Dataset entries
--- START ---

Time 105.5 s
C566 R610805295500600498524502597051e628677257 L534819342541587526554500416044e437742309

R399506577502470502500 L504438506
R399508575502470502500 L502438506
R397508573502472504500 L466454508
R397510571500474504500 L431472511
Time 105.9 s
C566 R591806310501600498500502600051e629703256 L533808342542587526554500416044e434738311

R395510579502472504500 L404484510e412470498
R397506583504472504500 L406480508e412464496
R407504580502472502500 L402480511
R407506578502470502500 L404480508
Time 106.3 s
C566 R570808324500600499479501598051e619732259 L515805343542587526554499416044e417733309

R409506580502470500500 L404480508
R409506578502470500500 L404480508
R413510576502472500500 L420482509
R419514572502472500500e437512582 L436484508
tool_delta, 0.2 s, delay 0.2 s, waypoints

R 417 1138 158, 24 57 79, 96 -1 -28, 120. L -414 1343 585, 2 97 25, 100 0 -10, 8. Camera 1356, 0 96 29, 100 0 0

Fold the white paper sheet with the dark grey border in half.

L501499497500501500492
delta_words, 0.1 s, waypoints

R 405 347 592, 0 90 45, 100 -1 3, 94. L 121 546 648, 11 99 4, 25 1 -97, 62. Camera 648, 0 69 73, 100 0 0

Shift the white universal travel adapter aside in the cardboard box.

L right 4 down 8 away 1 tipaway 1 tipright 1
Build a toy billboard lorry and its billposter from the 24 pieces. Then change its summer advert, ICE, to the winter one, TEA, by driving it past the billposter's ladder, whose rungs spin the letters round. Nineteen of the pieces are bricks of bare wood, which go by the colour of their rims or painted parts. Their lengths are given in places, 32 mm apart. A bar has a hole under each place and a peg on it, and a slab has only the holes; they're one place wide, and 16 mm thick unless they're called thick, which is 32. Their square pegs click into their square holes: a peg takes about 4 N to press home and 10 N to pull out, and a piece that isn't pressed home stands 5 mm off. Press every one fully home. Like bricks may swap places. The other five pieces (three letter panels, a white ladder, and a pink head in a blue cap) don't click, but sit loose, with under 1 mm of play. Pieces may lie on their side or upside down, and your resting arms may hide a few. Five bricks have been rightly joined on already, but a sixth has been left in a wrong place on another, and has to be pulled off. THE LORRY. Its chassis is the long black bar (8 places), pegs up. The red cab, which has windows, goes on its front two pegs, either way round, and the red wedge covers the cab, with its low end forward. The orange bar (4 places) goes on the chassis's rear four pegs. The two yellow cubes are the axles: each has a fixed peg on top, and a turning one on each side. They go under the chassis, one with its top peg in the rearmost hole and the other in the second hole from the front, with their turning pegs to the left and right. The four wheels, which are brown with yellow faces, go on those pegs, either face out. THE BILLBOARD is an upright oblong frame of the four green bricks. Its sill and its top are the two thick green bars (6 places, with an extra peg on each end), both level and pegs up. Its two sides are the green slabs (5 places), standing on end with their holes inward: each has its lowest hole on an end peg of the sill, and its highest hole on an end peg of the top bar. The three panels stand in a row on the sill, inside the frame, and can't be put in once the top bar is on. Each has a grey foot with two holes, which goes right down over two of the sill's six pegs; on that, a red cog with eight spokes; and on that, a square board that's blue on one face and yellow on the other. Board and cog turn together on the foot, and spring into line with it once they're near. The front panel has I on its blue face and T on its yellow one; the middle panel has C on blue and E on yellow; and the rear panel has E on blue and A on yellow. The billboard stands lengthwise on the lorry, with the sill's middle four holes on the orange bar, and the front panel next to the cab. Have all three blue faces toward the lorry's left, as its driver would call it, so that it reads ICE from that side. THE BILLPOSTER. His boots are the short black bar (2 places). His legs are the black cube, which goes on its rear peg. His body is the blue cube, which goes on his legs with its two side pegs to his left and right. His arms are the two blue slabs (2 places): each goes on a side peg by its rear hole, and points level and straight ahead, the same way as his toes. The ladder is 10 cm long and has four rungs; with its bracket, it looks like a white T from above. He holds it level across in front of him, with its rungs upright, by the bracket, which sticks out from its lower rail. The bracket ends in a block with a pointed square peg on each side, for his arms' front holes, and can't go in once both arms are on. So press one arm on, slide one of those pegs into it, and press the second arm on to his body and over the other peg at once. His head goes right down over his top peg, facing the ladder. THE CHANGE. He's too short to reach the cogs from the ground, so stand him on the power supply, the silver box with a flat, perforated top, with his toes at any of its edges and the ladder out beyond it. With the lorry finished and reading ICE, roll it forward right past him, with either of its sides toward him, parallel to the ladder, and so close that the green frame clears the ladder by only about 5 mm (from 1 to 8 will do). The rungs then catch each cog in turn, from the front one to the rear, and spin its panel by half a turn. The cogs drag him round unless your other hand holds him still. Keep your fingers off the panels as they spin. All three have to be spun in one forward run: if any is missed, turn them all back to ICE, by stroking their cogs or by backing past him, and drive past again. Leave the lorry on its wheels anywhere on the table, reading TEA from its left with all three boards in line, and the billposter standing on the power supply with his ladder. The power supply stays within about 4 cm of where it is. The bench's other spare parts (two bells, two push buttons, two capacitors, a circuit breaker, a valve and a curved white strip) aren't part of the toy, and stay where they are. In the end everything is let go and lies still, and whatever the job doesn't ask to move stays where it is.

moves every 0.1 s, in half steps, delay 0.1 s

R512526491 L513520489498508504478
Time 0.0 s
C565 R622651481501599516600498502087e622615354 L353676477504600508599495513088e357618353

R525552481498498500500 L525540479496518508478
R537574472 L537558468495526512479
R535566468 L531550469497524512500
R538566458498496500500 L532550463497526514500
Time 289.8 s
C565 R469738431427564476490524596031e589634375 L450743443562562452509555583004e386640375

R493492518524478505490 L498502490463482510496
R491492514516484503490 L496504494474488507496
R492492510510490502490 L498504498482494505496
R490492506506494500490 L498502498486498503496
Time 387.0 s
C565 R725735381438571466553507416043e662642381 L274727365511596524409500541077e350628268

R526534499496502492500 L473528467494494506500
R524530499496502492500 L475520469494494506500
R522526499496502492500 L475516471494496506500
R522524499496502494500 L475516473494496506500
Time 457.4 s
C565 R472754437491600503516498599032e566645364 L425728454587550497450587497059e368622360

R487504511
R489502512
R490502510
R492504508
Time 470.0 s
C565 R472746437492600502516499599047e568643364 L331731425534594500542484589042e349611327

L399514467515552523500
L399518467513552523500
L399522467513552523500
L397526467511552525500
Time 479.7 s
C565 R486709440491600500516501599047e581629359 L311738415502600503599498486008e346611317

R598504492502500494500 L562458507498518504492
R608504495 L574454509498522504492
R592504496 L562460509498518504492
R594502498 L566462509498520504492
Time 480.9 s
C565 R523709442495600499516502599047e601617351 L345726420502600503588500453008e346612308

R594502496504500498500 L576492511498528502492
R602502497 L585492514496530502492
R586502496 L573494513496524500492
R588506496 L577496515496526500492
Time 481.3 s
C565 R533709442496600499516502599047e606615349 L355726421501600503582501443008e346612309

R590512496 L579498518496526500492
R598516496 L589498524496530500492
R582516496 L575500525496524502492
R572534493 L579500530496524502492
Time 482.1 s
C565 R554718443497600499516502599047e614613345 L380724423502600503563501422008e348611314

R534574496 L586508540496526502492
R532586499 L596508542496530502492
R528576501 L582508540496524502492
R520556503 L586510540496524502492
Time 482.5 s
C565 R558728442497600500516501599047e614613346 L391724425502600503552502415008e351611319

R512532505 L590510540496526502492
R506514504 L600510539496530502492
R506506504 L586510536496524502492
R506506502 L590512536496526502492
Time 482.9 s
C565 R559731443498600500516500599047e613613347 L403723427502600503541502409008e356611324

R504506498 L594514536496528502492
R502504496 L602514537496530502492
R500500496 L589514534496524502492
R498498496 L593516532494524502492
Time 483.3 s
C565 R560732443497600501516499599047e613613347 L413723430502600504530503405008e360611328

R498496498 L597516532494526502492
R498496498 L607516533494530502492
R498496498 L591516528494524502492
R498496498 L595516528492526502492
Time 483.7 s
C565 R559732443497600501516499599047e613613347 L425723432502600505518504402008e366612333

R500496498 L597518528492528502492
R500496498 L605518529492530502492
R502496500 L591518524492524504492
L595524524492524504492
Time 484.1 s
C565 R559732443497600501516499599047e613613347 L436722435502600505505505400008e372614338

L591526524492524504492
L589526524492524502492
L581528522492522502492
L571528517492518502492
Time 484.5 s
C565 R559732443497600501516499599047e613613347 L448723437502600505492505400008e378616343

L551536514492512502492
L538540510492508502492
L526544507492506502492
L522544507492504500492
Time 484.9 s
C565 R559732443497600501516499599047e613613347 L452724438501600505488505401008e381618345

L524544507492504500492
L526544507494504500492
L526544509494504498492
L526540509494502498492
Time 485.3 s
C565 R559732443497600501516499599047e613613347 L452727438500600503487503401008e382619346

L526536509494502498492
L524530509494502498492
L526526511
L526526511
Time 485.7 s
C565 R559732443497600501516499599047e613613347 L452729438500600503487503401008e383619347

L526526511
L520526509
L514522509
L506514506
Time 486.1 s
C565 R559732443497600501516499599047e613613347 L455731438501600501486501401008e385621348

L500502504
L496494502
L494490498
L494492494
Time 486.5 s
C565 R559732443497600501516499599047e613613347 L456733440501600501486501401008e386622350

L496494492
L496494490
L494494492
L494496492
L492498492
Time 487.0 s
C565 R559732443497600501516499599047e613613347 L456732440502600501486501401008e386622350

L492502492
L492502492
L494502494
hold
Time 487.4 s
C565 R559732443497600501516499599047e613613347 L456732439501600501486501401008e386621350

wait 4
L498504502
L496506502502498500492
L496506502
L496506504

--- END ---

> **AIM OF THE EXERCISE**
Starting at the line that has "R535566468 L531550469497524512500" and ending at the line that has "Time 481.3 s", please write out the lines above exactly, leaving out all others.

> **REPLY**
R535566468 L531550469497524512500
R538566458498496500500 L532550463497526514500
Time 289.8 s
C565 R469738431427564476490524596031e589634375 L450743443562562452509555583004e386640375

R493492518524478505490 L498502490463482510496
R491492514516484503490 L496504494474488507496
R492492510510490502490 L498504498482494505496
R490492506506494500490 L498502498486498503496
Time 387.0 s
C565 R725735381438571466553507416043e662642381 L274727365511596524409500541077e350628268

R526534499496502492500 L473528467494494506500
R524530499496502492500 L475520469494494506500
R522526499496502492500 L475516471494496506500
R522524499496502494500 L475516473494496506500
Time 457.4 s
C565 R472754437491600503516498599032e566645364 L425728454587550497450587497059e368622360

R487504511
R489502512
R490502510
R492504508
Time 470.0 s
C565 R472746437492600502516499599047e568643364 L331731425534594500542484589042e349611327

L399514467515552523500
L399518467513552523500
L399522467513552523500
L397526467511552525500
Time 479.7 s
C565 R486709440491600500516501599047e581629359 L311738415502600503599498486008e346611317

R598504492502500494500 L562458507498518504492
R608504495 L574454509498522504492
R592504496 L562460509498518504492
R594502498 L566462509498520504492
Time 480.9 s
C565 R523709442495600499516502599047e601617351 L345726420502600503588500453008e346612308

R594502496504500498500 L576492511498528502492
R602502497 L585492514496530502492
R586502496 L573494513496524500492
R588506496 L577496515496526500492
Time 481.3 s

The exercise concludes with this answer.